Published online by Cambridge University Press:  11 October 2022

Leslie M. Klevay Open the ORCID record for Leslie M. Klevay [Opens in a new window]
Leslie M. Klevay*
Affiliation:
Internal Medicine, University of North Dakota, School of Medicine and Health Sciences, Grand Forks, ND 58202-9037, USA
*
*Corresponding author: Leslie M. Klevay, fax 701 777-4490, email leslie.klevay@ndus.edu

Abstract

The classical deficiency diseases have nearly disappeared from the industrialised world and are thought to be found largely in sub-Saharan Africa and South Asia. More than 80 collected medical articles, mostly from Europe and North America, describe more than 9000 people with low concentrations of copper in organs or tissues or impaired metabolic pathways dependent on copper. More than a dozen articles reveal improved anatomy, chemistry or physiology in more than 1000 patients from supplements containing copper. These criteria are diagnostic of deficiency according to The Oxford Textbook of Medicine. Alzheimer's disease, ischaemic heart disease and osteoporosis receive major emphasis here. However, impaired vision, myelodysplastic syndrome and peripheral neuropathy are mentioned. Copper deficiency probably causes some common, contemporaneous diseases. Advice is provided about opportunities for research. Seemingly authoritative statements concerning the rarity of nutritional deficiency in developed countries are wrong.

Keywords

Alzheimer's diseaseCopper deficiencyIschaemic heart diseaseMyelodysplastic syndromeOsteoporosisPeripheral neuropathy
Type
Review Article
Information
Journal of Nutritional Science , Volume 11 , 2022 , e89
Creative Commons
Creative Common License - CCCreative Common License - BY
This is an Open Access article, distributed under the terms of the Creative Commons Attribution licence (https://creativecommons.org/licenses/by/4.0/), which permits unrestricted re-use, distribution, and reproduction in any medium, provided the original work is properly cited.
Copyright
Copyright © The Author(s), 2022. Published by Cambridge University Press on behalf of The Nutrition Society

Introduction

The classical deficiency diseases (beriberi, pellagra and scurvy) have disappeared, almost. For example, in 1974, there were three deaths from scurvy in the United States(Reference Klevay1). Prominent publications in the field of nutrition express the opinion that nutritional deficiency is rare in developed countries.

Deficiency diseases are rare in the general population(2). ‘Nutritional deficiency disease is clearly not a major public health problem’(Reference Hegsted and Filer3). Deficiency diseases are thought to be found largely in sub-Saharan Africa and South Asia(Reference Sanghvi, Ameringen and Baker4). To my knowledge, there are no recent, large nutrition surveys similar to those we did in Latin America and the United States a half century ago; copper was not evaluated. It was suggested that (nutritional) standards for preventing deficiencies are different from those for preventing chronic disease(Reference Sheffer, Taylor, Sheffer and Taylor5).

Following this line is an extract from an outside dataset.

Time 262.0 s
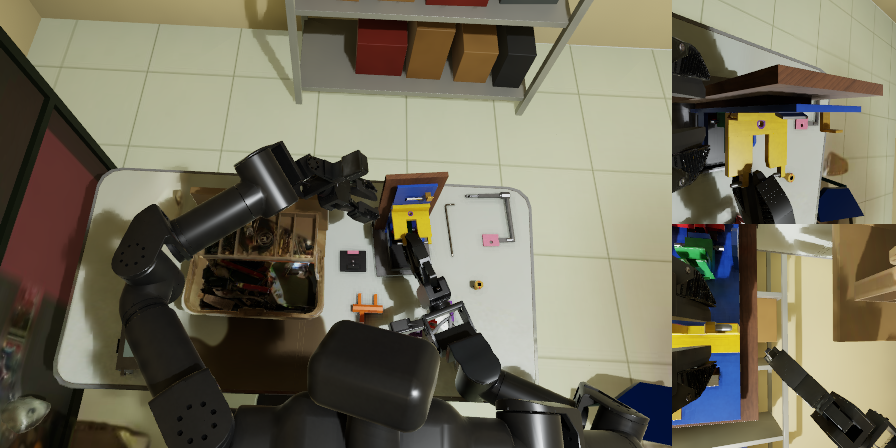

Osler(Reference Osler6) described ‘severe and chronic forms’ of pellagra more than a century ago. Thus, deficiency can be chronic; it can develop slowly(Reference Terris7), especially with small nutrient deficits(8).

Defining and discovering nutritional deficiency

Dann and Darby(Reference Dann and Darby9) defined five zones of nutriture shown in Table 1. Their concepts were extended to trace elements with examples related to copper and zinc in animals and people(Reference Klevay, Brätter and Schramel10). According to Golden in the Oxford Textbook of Medicine(Reference Golden, Weatherall, Ledingham and Warrell11), low nutrient intakes can reduce nutrient concentrations in tissues and compromise metabolic pathways. Diagnosis is relatively straightforward with measurement of tissue nutrient or by testing metabolic pathways. A beneficial effect on a metabolic pathway or functional system from nutrient replacement is a sign of deficiency; this effect is the characteristic of zone four(Reference Klevay, Brätter and Schramel10).

Table 1. Defining and measuring nutritional status(Reference Dann and Darby9)

It will be affirmed here that evidence from numerous medical articles supports the belief that copper deficiency contributes to some common, Western diseases according to Burkitt's terminology(Reference Burkitt, Temple and Burkitt12). These diseases are seemingly new, having arisen largely in the 20th century, and are associated with affluence, industrialisation and habitual consumption of diets high in animal protein, fat and refined sugars and low in fibre, phytic acid and starch(Reference Klevay13). This diet often is low in copper(Reference Klevay13).

Some of these ideas were developed over the decades with the aid of Underwood's five editions(Reference Davis, Mertz and Mertz14) and Owen's four volumes on copper(Reference Owen15). These works are still useful. According to Underwood, copper deficiency affects adversely the cardiovascular, gastrointestinal, haematopoietic, integumentary, musculoskeletal, nervous and reproductive systems.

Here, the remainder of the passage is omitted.